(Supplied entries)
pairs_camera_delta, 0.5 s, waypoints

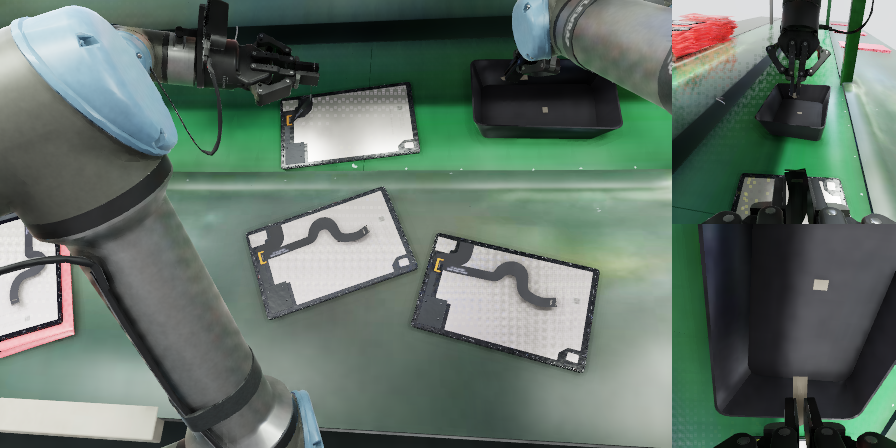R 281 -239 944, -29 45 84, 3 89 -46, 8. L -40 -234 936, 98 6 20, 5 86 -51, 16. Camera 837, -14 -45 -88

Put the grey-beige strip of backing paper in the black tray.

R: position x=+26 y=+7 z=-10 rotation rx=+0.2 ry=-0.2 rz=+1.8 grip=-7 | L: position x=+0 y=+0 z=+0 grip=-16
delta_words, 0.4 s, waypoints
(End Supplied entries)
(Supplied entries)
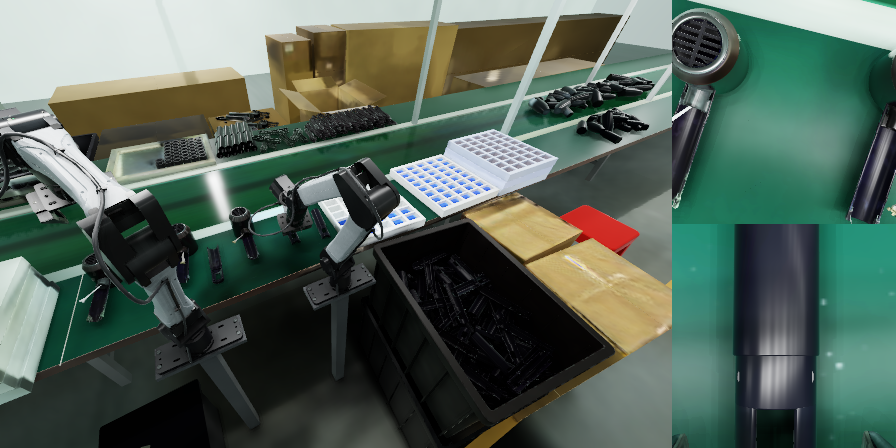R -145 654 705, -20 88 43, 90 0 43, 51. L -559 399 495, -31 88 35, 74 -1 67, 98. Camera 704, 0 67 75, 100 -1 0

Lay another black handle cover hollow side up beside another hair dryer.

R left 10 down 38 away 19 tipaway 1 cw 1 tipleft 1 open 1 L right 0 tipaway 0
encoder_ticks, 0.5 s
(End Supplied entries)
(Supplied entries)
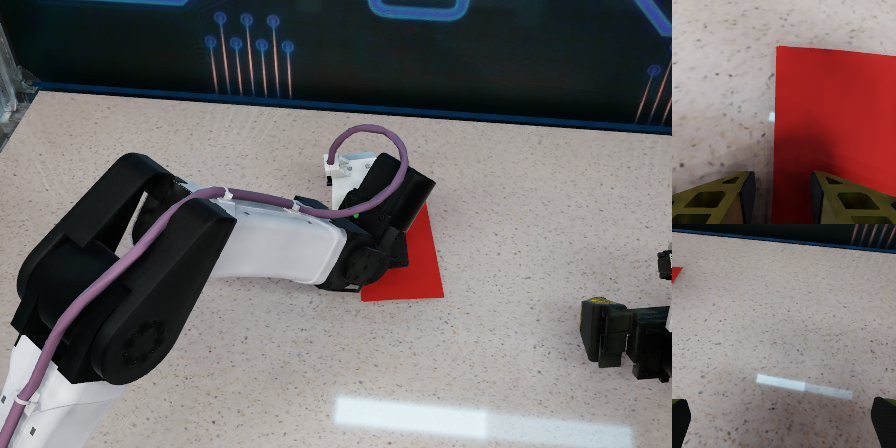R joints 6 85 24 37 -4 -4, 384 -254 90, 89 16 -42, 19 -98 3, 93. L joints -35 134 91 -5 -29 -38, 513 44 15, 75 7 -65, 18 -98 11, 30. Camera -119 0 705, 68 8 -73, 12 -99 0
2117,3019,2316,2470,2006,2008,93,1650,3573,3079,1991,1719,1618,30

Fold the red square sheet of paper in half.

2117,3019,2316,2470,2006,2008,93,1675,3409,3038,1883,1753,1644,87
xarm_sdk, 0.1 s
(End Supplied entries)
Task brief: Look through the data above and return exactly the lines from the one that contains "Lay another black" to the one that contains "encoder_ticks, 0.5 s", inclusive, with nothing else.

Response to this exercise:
Lay another black handle cover hollow side up beside another hair dryer.

R left 10 down 38 away 19 tipaway 1 cw 1 tipleft 1 open 1 L right 0 tipaway 0
encoder_ticks, 0.5 s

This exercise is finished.